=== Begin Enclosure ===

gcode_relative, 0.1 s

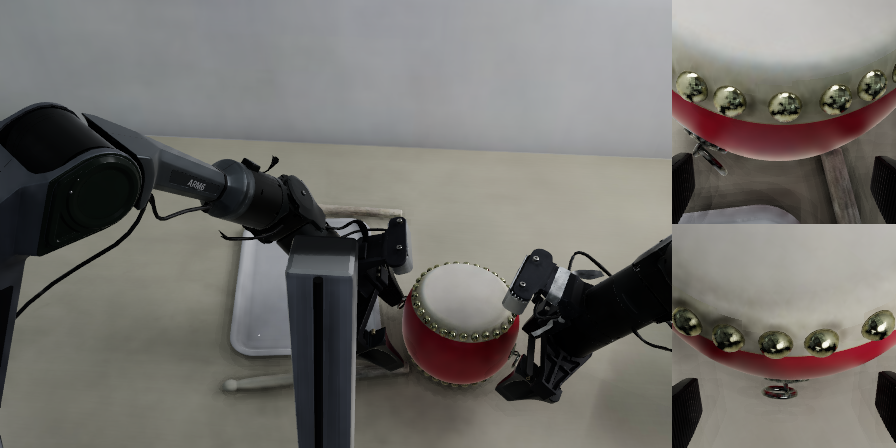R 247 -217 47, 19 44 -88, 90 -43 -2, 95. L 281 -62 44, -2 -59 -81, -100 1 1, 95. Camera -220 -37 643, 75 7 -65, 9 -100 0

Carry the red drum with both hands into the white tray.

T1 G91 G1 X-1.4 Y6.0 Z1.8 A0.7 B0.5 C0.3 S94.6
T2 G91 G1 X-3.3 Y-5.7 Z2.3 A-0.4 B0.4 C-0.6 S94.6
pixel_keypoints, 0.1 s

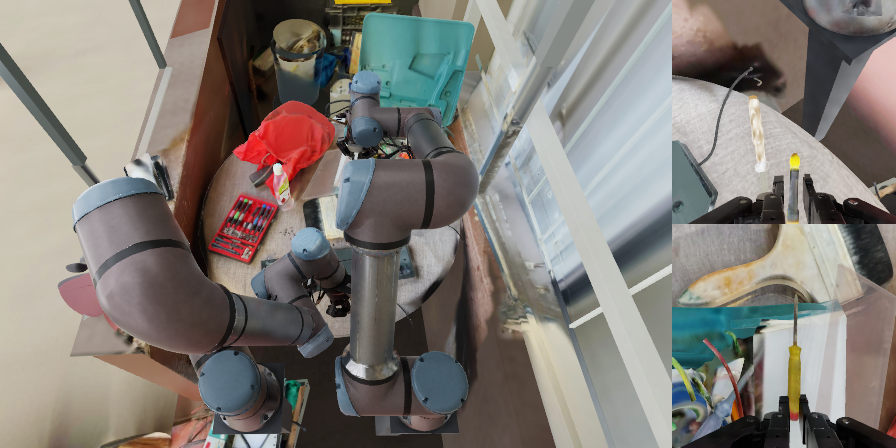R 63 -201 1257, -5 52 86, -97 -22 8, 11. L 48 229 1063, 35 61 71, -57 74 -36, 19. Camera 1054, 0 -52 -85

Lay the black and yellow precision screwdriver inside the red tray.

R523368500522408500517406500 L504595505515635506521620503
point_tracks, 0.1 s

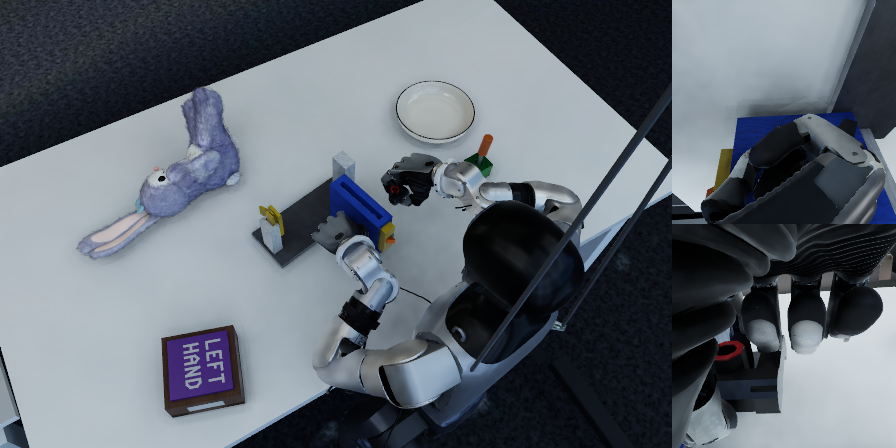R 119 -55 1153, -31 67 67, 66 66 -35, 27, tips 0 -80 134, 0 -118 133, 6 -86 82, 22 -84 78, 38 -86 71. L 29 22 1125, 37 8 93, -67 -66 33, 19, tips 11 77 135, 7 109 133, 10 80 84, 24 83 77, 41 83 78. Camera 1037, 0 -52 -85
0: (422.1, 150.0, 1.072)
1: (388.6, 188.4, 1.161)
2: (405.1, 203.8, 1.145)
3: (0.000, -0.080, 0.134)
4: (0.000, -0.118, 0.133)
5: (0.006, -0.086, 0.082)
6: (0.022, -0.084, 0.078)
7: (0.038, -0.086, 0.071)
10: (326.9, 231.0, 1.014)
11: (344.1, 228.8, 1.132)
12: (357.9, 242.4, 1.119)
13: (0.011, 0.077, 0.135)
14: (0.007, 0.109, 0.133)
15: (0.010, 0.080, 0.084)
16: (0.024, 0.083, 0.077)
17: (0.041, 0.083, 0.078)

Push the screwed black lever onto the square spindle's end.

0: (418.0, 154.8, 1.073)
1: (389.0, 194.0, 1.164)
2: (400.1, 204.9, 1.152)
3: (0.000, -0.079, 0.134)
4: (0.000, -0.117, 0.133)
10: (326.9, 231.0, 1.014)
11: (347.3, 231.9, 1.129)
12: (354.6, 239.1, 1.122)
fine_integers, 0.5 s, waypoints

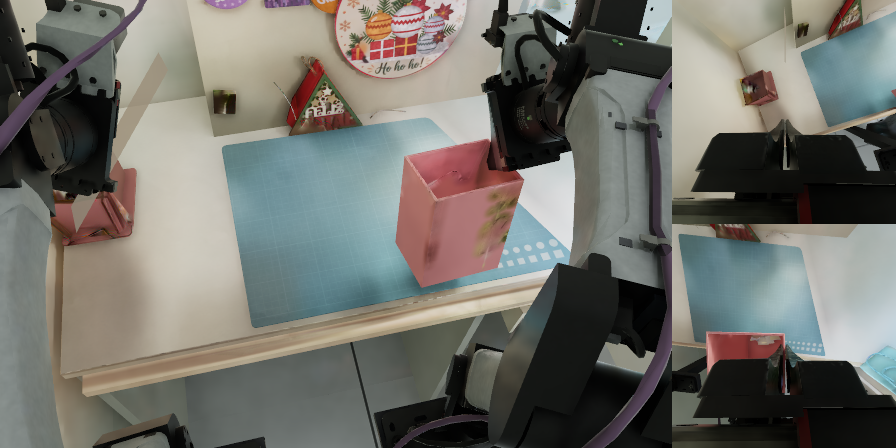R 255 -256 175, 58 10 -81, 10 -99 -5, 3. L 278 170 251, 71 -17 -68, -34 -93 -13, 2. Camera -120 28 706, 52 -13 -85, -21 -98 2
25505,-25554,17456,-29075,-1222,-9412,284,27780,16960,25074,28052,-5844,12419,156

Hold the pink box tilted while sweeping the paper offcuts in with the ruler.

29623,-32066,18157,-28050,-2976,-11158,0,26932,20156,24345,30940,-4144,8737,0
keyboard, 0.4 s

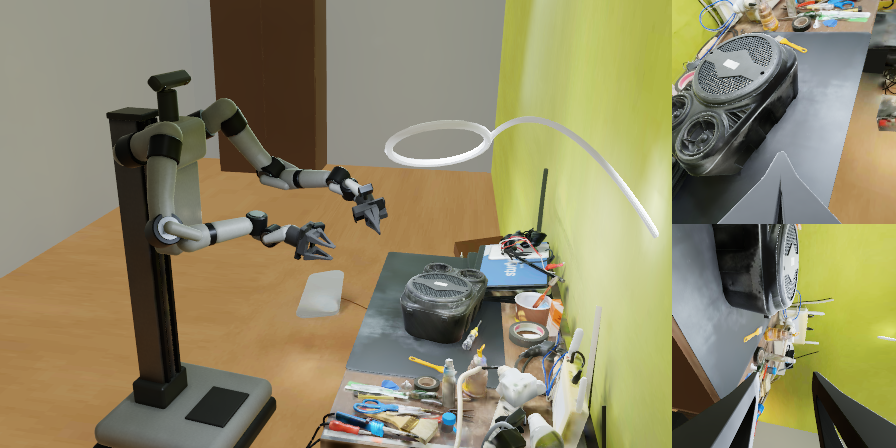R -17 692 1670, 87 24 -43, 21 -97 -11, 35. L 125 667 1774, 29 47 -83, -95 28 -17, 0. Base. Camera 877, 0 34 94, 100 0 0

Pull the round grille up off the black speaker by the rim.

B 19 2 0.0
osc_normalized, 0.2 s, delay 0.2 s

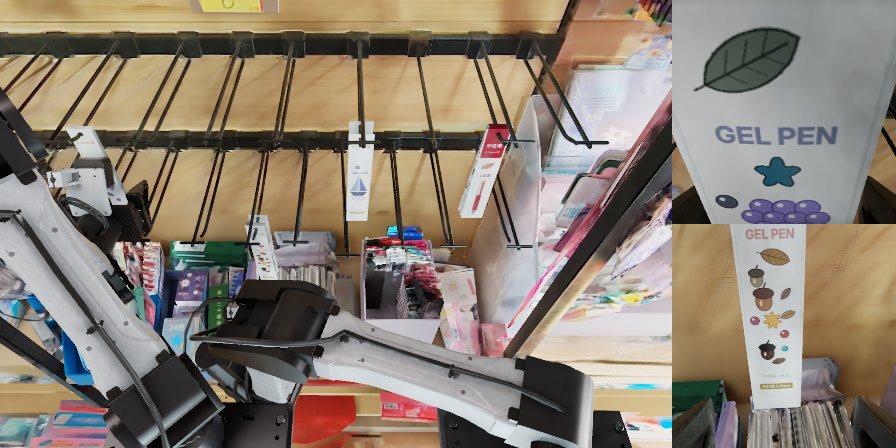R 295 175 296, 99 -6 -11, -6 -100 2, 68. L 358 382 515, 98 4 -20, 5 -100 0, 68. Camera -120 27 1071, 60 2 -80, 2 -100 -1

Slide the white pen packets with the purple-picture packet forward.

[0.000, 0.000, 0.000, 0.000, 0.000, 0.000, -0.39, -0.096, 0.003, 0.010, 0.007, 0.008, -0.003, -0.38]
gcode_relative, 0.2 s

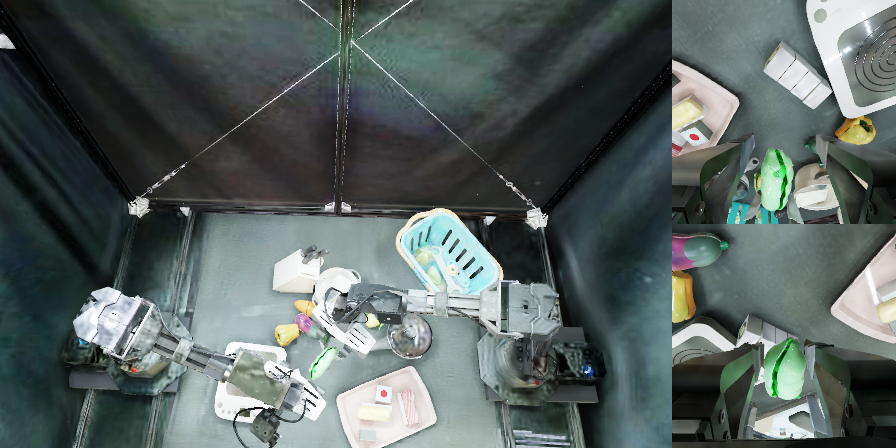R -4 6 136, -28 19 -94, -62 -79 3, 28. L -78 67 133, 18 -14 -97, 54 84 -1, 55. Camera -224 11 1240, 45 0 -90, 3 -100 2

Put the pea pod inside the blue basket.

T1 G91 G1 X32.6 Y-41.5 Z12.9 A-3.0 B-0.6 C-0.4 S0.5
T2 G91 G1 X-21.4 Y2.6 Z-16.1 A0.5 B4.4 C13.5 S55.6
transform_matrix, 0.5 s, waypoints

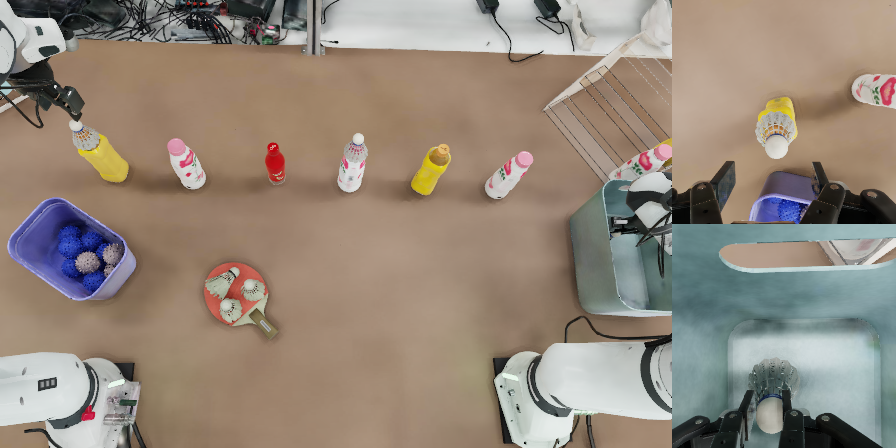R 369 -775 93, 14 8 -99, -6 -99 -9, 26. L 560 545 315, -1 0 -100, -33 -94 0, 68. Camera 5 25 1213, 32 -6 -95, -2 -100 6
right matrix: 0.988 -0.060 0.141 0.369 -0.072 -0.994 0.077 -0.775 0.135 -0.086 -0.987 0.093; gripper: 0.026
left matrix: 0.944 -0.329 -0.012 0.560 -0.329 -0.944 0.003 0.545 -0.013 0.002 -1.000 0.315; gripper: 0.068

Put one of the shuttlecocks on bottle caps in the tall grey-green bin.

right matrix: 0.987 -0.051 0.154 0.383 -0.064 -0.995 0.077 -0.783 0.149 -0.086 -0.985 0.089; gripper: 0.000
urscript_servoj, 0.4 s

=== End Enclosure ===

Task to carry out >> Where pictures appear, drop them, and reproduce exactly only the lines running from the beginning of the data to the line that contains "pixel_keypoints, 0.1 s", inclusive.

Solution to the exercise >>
gcode_relative, 0.1 s

R 247 -217 47, 19 44 -88, 90 -43 -2, 95. L 281 -62 44, -2 -59 -81, -100 1 1, 95. Camera -220 -37 643, 75 7 -65, 9 -100 0

Carry the red drum with both hands into the white tray.

T1 G91 G1 X-1.4 Y6.0 Z1.8 A0.7 B0.5 C0.3 S94.6
T2 G91 G1 X-3.3 Y-5.7 Z2.3 A-0.4 B0.4 C-0.6 S94.6
pixel_keypoints, 0.1 s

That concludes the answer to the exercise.